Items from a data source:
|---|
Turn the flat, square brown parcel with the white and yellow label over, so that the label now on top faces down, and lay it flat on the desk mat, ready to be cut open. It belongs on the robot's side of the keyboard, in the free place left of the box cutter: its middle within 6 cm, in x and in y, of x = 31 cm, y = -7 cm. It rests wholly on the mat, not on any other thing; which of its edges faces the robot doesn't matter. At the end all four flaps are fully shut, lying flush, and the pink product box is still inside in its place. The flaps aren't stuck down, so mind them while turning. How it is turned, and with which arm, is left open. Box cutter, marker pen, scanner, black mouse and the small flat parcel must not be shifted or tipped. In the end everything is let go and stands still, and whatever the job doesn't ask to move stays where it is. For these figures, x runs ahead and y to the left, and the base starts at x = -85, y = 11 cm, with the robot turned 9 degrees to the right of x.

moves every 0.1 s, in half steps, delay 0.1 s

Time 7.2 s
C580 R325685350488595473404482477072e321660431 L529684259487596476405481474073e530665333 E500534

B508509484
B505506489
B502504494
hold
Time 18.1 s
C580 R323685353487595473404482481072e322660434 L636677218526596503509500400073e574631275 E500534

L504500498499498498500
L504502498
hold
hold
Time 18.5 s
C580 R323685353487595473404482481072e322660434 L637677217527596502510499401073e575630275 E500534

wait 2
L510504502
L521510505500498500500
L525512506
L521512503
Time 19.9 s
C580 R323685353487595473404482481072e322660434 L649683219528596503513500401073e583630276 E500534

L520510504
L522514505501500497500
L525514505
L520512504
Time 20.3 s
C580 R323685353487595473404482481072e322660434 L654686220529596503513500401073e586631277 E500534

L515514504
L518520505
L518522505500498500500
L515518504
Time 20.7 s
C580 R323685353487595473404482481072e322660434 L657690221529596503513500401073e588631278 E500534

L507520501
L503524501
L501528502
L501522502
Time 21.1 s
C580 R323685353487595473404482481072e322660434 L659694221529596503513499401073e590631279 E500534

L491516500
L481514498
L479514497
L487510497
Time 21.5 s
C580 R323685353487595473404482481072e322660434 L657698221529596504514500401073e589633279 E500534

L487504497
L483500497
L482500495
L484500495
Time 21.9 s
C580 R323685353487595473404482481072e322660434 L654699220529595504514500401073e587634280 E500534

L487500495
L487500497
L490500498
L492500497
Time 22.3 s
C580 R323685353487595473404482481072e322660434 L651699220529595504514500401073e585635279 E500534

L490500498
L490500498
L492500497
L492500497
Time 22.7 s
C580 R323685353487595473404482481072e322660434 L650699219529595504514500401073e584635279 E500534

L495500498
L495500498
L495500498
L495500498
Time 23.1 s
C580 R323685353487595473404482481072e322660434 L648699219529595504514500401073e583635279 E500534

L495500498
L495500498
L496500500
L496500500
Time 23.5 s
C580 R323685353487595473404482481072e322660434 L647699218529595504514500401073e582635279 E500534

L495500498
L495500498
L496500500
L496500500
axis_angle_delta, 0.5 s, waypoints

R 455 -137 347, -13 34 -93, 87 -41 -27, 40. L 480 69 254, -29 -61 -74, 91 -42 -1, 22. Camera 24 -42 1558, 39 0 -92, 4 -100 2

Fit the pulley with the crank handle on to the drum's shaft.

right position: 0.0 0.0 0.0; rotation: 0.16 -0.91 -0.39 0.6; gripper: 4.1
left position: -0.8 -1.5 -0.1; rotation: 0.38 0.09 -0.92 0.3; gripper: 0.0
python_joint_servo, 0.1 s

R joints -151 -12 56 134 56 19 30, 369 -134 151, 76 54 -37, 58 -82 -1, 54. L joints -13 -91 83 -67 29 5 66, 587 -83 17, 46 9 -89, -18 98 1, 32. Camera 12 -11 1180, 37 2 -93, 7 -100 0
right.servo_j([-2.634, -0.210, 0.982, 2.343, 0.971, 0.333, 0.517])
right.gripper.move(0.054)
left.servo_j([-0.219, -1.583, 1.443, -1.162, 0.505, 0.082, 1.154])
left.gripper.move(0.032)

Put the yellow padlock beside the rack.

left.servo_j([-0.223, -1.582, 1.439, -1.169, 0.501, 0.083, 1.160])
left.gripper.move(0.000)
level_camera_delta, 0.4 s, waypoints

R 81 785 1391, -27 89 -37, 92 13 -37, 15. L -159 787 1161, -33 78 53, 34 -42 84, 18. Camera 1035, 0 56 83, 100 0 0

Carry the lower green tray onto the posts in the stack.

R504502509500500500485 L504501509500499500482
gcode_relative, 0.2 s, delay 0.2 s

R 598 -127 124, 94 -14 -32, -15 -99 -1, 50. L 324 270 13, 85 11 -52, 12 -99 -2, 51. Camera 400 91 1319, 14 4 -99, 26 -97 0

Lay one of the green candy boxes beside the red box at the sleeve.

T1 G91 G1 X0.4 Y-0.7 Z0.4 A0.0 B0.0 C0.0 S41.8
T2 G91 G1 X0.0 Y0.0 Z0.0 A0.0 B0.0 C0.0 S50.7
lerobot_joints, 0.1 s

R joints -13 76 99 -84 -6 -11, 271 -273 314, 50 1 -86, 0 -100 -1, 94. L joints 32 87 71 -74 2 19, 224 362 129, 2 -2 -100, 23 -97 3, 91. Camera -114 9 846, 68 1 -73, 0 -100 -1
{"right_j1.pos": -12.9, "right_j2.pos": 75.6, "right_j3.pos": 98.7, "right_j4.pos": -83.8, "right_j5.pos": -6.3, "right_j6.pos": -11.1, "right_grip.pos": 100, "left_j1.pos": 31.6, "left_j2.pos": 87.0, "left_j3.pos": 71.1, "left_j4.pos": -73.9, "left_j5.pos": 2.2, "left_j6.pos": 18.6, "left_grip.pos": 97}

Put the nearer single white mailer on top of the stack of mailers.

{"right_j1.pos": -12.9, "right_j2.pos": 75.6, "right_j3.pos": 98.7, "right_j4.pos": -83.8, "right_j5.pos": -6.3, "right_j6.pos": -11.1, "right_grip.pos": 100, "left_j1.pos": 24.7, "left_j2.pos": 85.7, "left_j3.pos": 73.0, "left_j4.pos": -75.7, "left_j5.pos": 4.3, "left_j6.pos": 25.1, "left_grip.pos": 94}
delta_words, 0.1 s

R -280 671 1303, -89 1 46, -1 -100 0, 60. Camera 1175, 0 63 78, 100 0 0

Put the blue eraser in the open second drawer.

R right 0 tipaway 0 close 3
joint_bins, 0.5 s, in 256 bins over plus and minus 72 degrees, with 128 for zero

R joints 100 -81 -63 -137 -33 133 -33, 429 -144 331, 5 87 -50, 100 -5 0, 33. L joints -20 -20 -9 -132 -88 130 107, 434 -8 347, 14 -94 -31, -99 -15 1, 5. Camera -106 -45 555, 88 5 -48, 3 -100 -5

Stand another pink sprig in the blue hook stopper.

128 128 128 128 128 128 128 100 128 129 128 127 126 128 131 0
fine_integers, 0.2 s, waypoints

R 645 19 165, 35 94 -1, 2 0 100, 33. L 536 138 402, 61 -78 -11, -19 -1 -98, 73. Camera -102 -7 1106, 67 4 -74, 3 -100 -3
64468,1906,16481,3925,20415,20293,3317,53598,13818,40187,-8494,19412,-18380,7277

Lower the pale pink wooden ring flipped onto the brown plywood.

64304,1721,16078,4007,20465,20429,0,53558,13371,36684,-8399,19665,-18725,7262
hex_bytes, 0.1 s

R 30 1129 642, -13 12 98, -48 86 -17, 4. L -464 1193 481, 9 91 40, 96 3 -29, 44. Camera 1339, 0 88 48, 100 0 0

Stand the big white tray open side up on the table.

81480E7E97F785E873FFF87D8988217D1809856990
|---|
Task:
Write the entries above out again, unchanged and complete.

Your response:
Turn the flat, square brown parcel with the white and yellow label over, so that the label now on top faces down, and lay it flat on the desk mat, ready to be cut open. It belongs on the robot's side of the keyboard, in the free place left of the box cutter: its middle within 6 cm, in x and in y, of x = 31 cm, y = -7 cm. It rests wholly on the mat, not on any other thing; which of its edges faces the robot doesn't matter. At the end all four flaps are fully shut, lying flush, and the pink product box is still inside in its place. The flaps aren't stuck down, so mind them while turning. How it is turned, and with which arm, is left open. Box cutter, marker pen, scanner, black mouse and the small flat parcel must not be shifted or tipped. In the end everything is let go and stands still, and whatever the job doesn't ask to move stays where it is. For these figures, x runs ahead and y to the left, and the base starts at x = -85, y = 11 cm, with the robot turned 9 degrees to the right of x.

moves every 0.1 s, in half steps, delay 0.1 s

Time 7.2 s
C580 R325685350488595473404482477072e321660431 L529684259487596476405481474073e530665333 E500534

B508509484
B505506489
B502504494
hold
Time 18.1 s
C580 R323685353487595473404482481072e322660434 L636677218526596503509500400073e574631275 E500534

L504500498499498498500
L504502498
hold
hold
Time 18.5 s
C580 R323685353487595473404482481072e322660434 L637677217527596502510499401073e575630275 E500534

wait 2
L510504502
L521510505500498500500
L525512506
L521512503
Time 19.9 s
C580 R323685353487595473404482481072e322660434 L649683219528596503513500401073e583630276 E500534

L520510504
L522514505501500497500
L525514505
L520512504
Time 20.3 s
C580 R323685353487595473404482481072e322660434 L654686220529596503513500401073e586631277 E500534

L515514504
L518520505
L518522505500498500500
L515518504
Time 20.7 s
C580 R323685353487595473404482481072e322660434 L657690221529596503513500401073e588631278 E500534

L507520501
L503524501
L501528502
L501522502
Time 21.1 s
C580 R323685353487595473404482481072e322660434 L659694221529596503513499401073e590631279 E500534

L491516500
L481514498
L479514497
L487510497
Time 21.5 s
C580 R323685353487595473404482481072e322660434 L657698221529596504514500401073e589633279 E500534

L487504497
L483500497
L482500495
L484500495
Time 21.9 s
C580 R323685353487595473404482481072e322660434 L654699220529595504514500401073e587634280 E500534

L487500495
L487500497
L490500498
L492500497
Time 22.3 s
C580 R323685353487595473404482481072e322660434 L651699220529595504514500401073e585635279 E500534

L490500498
L490500498
L492500497
L492500497
Time 22.7 s
C580 R323685353487595473404482481072e322660434 L650699219529595504514500401073e584635279 E500534

L495500498
L495500498
L495500498
L495500498
Time 23.1 s
C580 R323685353487595473404482481072e322660434 L648699219529595504514500401073e583635279 E500534

L495500498
L495500498
L496500500
L496500500
Time 23.5 s
C580 R323685353487595473404482481072e322660434 L647699218529595504514500401073e582635279 E500534

L495500498
L495500498
L496500500
L496500500
axis_angle_delta, 0.5 s, waypoints

R 455 -137 347, -13 34 -93, 87 -41 -27, 40. L 480 69 254, -29 -61 -74, 91 -42 -1, 22. Camera 24 -42 1558, 39 0 -92, 4 -100 2

Fit the pulley with the crank handle on to the drum's shaft.

right position: 0.0 0.0 0.0; rotation: 0.16 -0.91 -0.39 0.6; gripper: 4.1
left position: -0.8 -1.5 -0.1; rotation: 0.38 0.09 -0.92 0.3; gripper: 0.0
python_joint_servo, 0.1 s

R joints -151 -12 56 134 56 19 30, 369 -134 151, 76 54 -37, 58 -82 -1, 54. L joints -13 -91 83 -67 29 5 66, 587 -83 17, 46 9 -89, -18 98 1, 32. Camera 12 -11 1180, 37 2 -93, 7 -100 0
right.servo_j([-2.634, -0.210, 0.982, 2.343, 0.971, 0.333, 0.517])
right.gripper.move(0.054)
left.servo_j([-0.219, -1.583, 1.443, -1.162, 0.505, 0.082, 1.154])
left.gripper.move(0.032)

Put the yellow padlock beside the rack.

left.servo_j([-0.223, -1.582, 1.439, -1.169, 0.501, 0.083, 1.160])
left.gripper.move(0.000)
level_camera_delta, 0.4 s, waypoints

R 81 785 1391, -27 89 -37, 92 13 -37, 15. L -159 787 1161, -33 78 53, 34 -42 84, 18. Camera 1035, 0 56 83, 100 0 0

Carry the lower green tray onto the posts in the stack.

R504502509500500500485 L504501509500499500482
gcode_relative, 0.2 s, delay 0.2 s

R 598 -127 124, 94 -14 -32, -15 -99 -1, 50. L 324 270 13, 85 11 -52, 12 -99 -2, 51. Camera 400 91 1319, 14 4 -99, 26 -97 0

Lay one of the green candy boxes beside the red box at the sleeve.

T1 G91 G1 X0.4 Y-0.7 Z0.4 A0.0 B0.0 C0.0 S41.8
T2 G91 G1 X0.0 Y0.0 Z0.0 A0.0 B0.0 C0.0 S50.7
lerobot_joints, 0.1 s

R joints -13 76 99 -84 -6 -11, 271 -273 314, 50 1 -86, 0 -100 -1, 94. L joints 32 87 71 -74 2 19, 224 362 129, 2 -2 -100, 23 -97 3, 91. Camera -114 9 846, 68 1 -73, 0 -100 -1
{"right_j1.pos": -12.9, "right_j2.pos": 75.6, "right_j3.pos": 98.7, "right_j4.pos": -83.8, "right_j5.pos": -6.3, "right_j6.pos": -11.1, "right_grip.pos": 100, "left_j1.pos": 31.6, "left_j2.pos": 87.0, "left_j3.pos": 71.1, "left_j4.pos": -73.9, "left_j5.pos": 2.2, "left_j6.pos": 18.6, "left_grip.pos": 97}

Put the nearer single white mailer on top of the stack of mailers.

{"right_j1.pos": -12.9, "right_j2.pos": 75.6, "right_j3.pos": 98.7, "right_j4.pos": -83.8, "right_j5.pos": -6.3, "right_j6.pos": -11.1, "right_grip.pos": 100, "left_j1.pos": 24.7, "left_j2.pos": 85.7, "left_j3.pos": 73.0, "left_j4.pos": -75.7, "left_j5.pos": 4.3, "left_j6.pos": 25.1, "left_grip.pos": 94}
delta_words, 0.1 s

R -280 671 1303, -89 1 46, -1 -100 0, 60. Camera 1175, 0 63 78, 100 0 0

Put the blue eraser in the open second drawer.

R right 0 tipaway 0 close 3
joint_bins, 0.5 s, in 256 bins over plus and minus 72 degrees, with 128 for zero

R joints 100 -81 -63 -137 -33 133 -33, 429 -144 331, 5 87 -50, 100 -5 0, 33. L joints -20 -20 -9 -132 -88 130 107, 434 -8 347, 14 -94 -31, -99 -15 1, 5. Camera -106 -45 555, 88 5 -48, 3 -100 -5

Stand another pink sprig in the blue hook stopper.

128 128 128 128 128 128 128 100 128 129 128 127 126 128 131 0
fine_integers, 0.2 s, waypoints

R 645 19 165, 35 94 -1, 2 0 100, 33. L 536 138 402, 61 -78 -11, -19 -1 -98, 73. Camera -102 -7 1106, 67 4 -74, 3 -100 -3
64468,1906,16481,3925,20415,20293,3317,53598,13818,40187,-8494,19412,-18380,7277

Lower the pale pink wooden ring flipped onto the brown plywood.

64304,1721,16078,4007,20465,20429,0,53558,13371,36684,-8399,19665,-18725,7262
hex_bytes, 0.1 s

R 30 1129 642, -13 12 98, -48 86 -17, 4. L -464 1193 481, 9 91 40, 96 3 -29, 44. Camera 1339, 0 88 48, 100 0 0

Stand the big white tray open side up on the table.

81480E7E97F785E873FFF87D8988217D1809856990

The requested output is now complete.